QB Drew Lock should have audibled out of this play, if he had that freedom. Even so, the Chargers had been giving similar looks to the Broncos all game long. This was a very good time to take advantage of those looks and dial-up something to take a shot. Instead, the Broncos play to the strengths of the Chargers defense that they’ve shown all game long. Predictability kills an offense.
Play 4: 0:37 | Third Quarter | Week 13
Two plays later, the Broncos had another very poor play-call. It was a third-and-long situation, and the call sees two receivers go deep, with a receiver, tight end and running back well short of the sticks. Basically, Lock's option are to either take the deep shot or end up short of the first down, barring a miracle. There is no call to attack every level of the field.
When you are going to have five receivers on a play, especially on third-and-long, you need to attack all three levels of the field. This play is highlighted because this is a bad trend with Scangarello. Often this season, on third down, he has called plays that are 'all or nothing' type plays. There's been no attacking of the intermediate levels of the field.
There are multiple issues with having it being only deep and short with nothing on the intermediate. One is there is no receiver to draw the linebackers away from the line, allowing them to stay close to the line, shutting down and chance of moving the chains after the short catch. It also doesn’t draw in the safeties or have them ease up on their deep coverage.
There was an execution error on this play as well, as the line did allow some pressure on Lock. If they have given him a bit more time, he would’ve had time to get to the tight end, who was the only receiver that had a reasonable shot at the first down, and even then, it was unlikely.

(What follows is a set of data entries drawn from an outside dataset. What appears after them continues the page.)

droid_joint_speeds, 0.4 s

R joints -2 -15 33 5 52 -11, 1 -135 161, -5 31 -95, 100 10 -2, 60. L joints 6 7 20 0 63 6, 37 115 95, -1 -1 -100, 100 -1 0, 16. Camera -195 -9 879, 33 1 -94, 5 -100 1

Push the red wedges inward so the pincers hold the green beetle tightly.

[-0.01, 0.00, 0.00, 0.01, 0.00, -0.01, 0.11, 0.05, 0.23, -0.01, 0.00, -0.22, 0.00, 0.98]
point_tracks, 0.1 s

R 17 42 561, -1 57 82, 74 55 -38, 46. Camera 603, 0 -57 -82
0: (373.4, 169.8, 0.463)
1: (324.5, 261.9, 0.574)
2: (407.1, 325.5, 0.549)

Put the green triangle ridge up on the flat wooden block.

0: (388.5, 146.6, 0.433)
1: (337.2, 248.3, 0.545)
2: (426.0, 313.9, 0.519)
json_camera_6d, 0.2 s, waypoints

Play 5: 6:04 | Fourth Quarter | Week 13
Another predictable play-call with the Broncos in their running formation. The game is tied at 17, there is a little over six minutes left in the game, and the Broncos are set up on first down. This is one of the worst play-calls all season. Predictable, conservative, playing-not-to-lose type of call.
Just like a few other plays, the Broncos have Sutton in a favorable one-on-one matchup on the bottom of the screen. It is first down, you are near field goal range, so be aggressive and take a shot. There is something to be said about using your best play-maker and letting him go try and make the play.

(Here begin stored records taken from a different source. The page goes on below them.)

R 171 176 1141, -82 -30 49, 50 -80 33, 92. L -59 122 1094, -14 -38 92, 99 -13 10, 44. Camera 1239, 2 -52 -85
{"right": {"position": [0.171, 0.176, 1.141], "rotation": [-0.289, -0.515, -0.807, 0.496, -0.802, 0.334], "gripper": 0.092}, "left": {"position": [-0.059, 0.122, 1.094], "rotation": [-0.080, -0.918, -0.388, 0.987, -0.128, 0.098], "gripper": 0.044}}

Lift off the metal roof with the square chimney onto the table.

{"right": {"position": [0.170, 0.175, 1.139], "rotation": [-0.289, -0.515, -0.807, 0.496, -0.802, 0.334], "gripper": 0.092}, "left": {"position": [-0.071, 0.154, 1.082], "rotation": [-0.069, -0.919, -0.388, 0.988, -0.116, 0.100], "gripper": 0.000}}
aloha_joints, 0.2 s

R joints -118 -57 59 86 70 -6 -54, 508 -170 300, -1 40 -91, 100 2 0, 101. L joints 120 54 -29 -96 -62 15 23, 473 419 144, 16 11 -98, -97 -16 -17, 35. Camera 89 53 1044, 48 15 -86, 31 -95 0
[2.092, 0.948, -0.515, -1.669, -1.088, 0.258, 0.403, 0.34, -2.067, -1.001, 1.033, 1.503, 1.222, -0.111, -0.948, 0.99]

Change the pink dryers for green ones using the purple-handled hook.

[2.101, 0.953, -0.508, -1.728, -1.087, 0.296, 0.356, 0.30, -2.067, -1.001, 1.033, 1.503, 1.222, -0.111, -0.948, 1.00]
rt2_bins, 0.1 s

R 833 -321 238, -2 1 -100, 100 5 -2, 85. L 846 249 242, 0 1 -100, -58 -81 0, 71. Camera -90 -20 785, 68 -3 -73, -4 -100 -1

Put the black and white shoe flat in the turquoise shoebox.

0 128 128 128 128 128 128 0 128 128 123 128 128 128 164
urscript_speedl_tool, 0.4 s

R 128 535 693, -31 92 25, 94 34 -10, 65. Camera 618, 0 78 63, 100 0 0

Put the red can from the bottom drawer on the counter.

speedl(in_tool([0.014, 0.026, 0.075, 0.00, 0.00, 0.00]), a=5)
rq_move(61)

The Chargers aren’t just heavy in the box, but heavy on the offensive left side, right where the run is going. There was little doubt about what the Broncos were going to do on this play. Scangarello needs to have trust in the young quarterback, even in his first start, and most importantly his young stud receiver. Stay aggressive and attack the defense.
What it Means
Scangarello has improved in recent weeks, but there are still concerns with him as a play-caller that I highlighted weeks ago. There is still very conservative and predictable play-calling.
Scangarello still makes calls that play right into what the game has revealed to be the strengths the defense, instead of trying to take advantage of it. The improvements he has had have been encouraging, but there is still a long way to go.
My biggest concerns are, it is very rare for conservative play-callers to suddenly become aggressive. That, and the obvious lack of trust in his play-makers late in the games.
Be more aggressive, and give play-makers opportunities. Those are just a couple of the differences between being a solid offensive coordinator and being great.